DL Fisco, Artini: Fondazione privata per la cyber-security? Il Governo ha bisogno di una poltrona per qualcuno  

“Il lupo perde il pelo ma non il vizio. Il Governo vuole a tutti i costi mettere in piedi una fondazione di diritto privato sotto il controllo dei servizi segreti a cui demandare il controllo della cyber-security.
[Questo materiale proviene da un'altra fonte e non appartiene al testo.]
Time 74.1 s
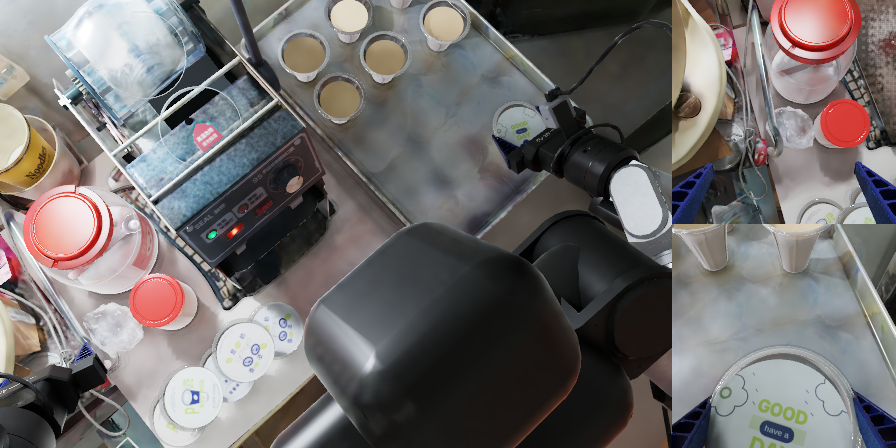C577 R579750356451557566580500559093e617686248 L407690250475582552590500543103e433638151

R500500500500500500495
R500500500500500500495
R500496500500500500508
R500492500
Non si spiega altrimenti questo tentativo di introdurre con un emendamento al decreto fiscale la previsione che era contenuta nell’articolo 35 della legge di Bilancio e che nemmeno due settimane fa era stata stralciata.

Dopo aver fatto uscire dalla porta una norma insensata e pericolosa, ora si cerca di farla rientrare dalla finestra fingendo di ignorare che si tratta di una previsione assolutamente fuori luogo che comporta l’aggiramento di qualsiasi forma di trasparenza e di verifica parlamentare.
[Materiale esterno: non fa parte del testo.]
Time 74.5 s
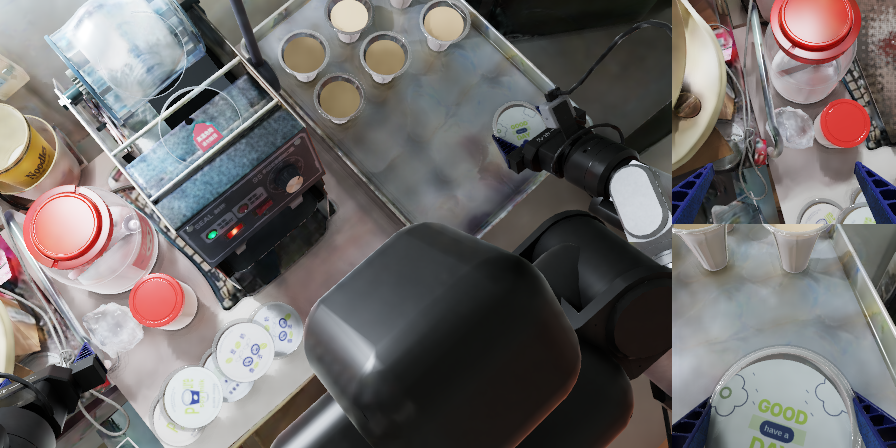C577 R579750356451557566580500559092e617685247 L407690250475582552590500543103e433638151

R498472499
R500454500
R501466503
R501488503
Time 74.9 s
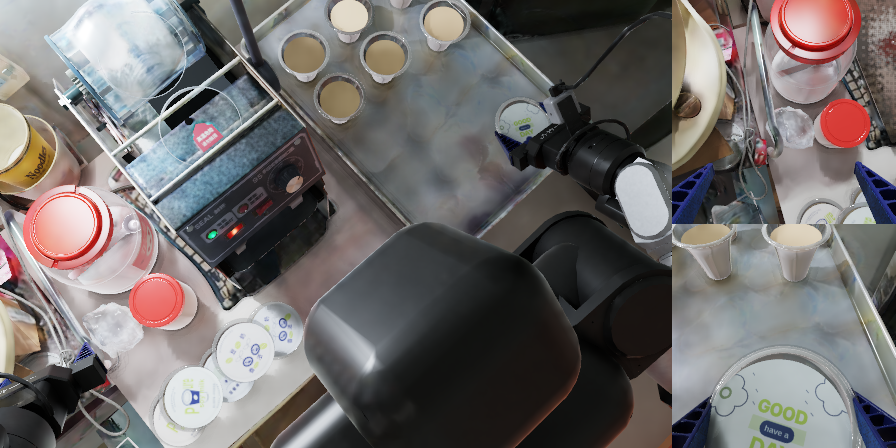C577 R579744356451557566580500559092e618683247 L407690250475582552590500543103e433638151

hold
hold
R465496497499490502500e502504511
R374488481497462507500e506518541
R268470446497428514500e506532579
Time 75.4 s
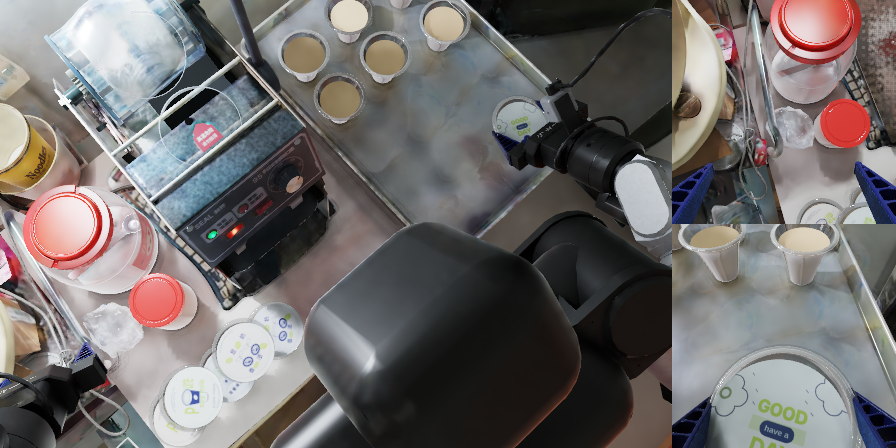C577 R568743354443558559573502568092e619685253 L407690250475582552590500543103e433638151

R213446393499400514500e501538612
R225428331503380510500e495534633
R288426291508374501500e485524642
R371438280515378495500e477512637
Se con il primo tentativo era nato il sospetto che fossimo davanti a una mossa per evitare, in extremis, la nascita di un’Agenzia Nazionale per la cyber-security, ora, con la riproposizione di questa norma, è palese che si sta cercando di anticipare il lavoro che proprio in questi giorni la Camera sta portando a termine sulla legge per la governance della sicurezza cibernetica.

Probabilmente c’è la necessità, oltre che la volontà, di far accomodare sulle poltrone di vertice della fondazione personaggi che hanno grossi interessi nel settore e aspirazioni che finora sono rimaste frustrate”.

Lo afferma il deputato di Alternativa Libera e vice presidente della Commissione Difesa della Camera, Massimo Artini, commentando la presentazione dell’emendamento 7.0.1100 presentato oggi dal Governo al decreto fiscale in discussione al Senato.